Employees are providing hundreds to thousands of third-party apps with access to the two most dominant workspaces, Microsoft 365 and Google Workspace, according to Adaptive Shield.
With no oversight or control from security teams, companies have no way to quantify the risk that these SaaS-to-SaaS connections present to their businesses.
Risks of SaaS-to-SaaS connections
While these SaaS-to-SaaS connections provide enhanced features that boost workflow efficiency, they also give permission for apps to read, update, create, delete, or otherwise engage with corporate and personal data.
In its report, Adaptive Shield identifies how many SaaS apps are being connected to the core SaaS stack, specifically Microsoft 365 and Google Workspace and business-critical apps such as Salesforce and Slack, the types of permissions being granted to these applications, and the risk level these apps present.
According to the research, companies with 10,000 SaaS users average 2,033 applications connected to Microsoft 365 and 6,710 connected to Google workspace. For the companies using Google Workspace, that figure jumps to an average of 13,913 connected apps for 10,000 – 20,000 SaaS users.
Companies must develop policies for integrating apps
While the risk level for permissions varies from one app to the next, researchers found that 39% of apps connected to Microsoft 365 and 10% to Google Workspace have ‘high-risk’ permission access. Additional details on these include
- In Google Workspace, the top three high-risk permission sets (78%) requested the ability to see, edit, create, and delete any or all Google Drive files, emails, and docs.
- In the Microsoft 365 ecosystem, the two most common high-risk scopes grant the app the ability to read, create, update, and delete data. Together, they make up 27% of all high-risk scopes being granted.
“The simple app-to-app connectivity that makes SaaS apps vital productivity tools also makes them significantly dangerous,” said Maor Bin, CEO of Adaptive Shield. “While it’s clearly unrealistic to expect businesses to curb their reliance on SaaS apps, they cannot allow this adoption to go unchecked. To eliminate these risks companies must develop policies for integrating apps, prioritize employee training, and deploy monitoring solutions that help over-taxed security teams identify and eliminate high-risk permission sets before it’s too late.”

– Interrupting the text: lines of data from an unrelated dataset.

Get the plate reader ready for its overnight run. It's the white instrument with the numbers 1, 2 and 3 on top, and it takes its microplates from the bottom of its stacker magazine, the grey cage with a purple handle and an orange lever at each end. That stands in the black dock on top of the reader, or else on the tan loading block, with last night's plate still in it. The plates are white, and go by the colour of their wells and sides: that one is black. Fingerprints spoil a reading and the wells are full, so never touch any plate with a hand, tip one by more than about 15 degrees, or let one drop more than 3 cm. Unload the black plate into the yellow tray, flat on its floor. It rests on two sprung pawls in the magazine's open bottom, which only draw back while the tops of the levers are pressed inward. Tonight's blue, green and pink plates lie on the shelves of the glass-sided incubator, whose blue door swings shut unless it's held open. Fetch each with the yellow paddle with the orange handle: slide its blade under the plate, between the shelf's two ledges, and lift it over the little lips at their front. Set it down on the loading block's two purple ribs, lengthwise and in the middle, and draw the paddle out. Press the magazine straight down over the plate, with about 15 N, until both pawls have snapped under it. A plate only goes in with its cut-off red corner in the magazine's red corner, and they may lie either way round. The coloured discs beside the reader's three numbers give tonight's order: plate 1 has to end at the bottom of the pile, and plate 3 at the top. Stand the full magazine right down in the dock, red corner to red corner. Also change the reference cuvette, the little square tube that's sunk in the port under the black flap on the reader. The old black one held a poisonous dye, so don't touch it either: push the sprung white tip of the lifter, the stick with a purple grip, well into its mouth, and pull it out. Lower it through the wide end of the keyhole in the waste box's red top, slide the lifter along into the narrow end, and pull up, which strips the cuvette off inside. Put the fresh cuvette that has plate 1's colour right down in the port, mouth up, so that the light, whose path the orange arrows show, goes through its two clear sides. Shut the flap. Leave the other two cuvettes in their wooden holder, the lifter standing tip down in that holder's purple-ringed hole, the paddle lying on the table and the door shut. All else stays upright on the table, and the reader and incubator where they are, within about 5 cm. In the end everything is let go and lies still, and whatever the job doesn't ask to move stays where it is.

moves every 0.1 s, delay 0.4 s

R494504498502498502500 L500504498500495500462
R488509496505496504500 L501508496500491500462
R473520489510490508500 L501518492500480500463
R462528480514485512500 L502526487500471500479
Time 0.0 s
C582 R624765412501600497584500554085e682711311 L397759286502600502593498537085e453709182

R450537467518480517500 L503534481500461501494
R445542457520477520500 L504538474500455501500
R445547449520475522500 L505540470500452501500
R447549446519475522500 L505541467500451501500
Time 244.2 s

While these challenges are most prominent in Microsoft 365 and Google Workspace, they are not exclusive to these apps. As part of this effort, Adaptive Shield examined two other business-critical apps, Slack and Salesforce. The research shows that organizations have an average 222 SaaS-to-SaaS apps for Slack and another 41 apps for Salesforce.
A final area of research are app categories that are connected most frequently. According to the research, email applications are far and away the number one connected category followed by apps related to file and document management, communications and meetings and calendars and scheduling.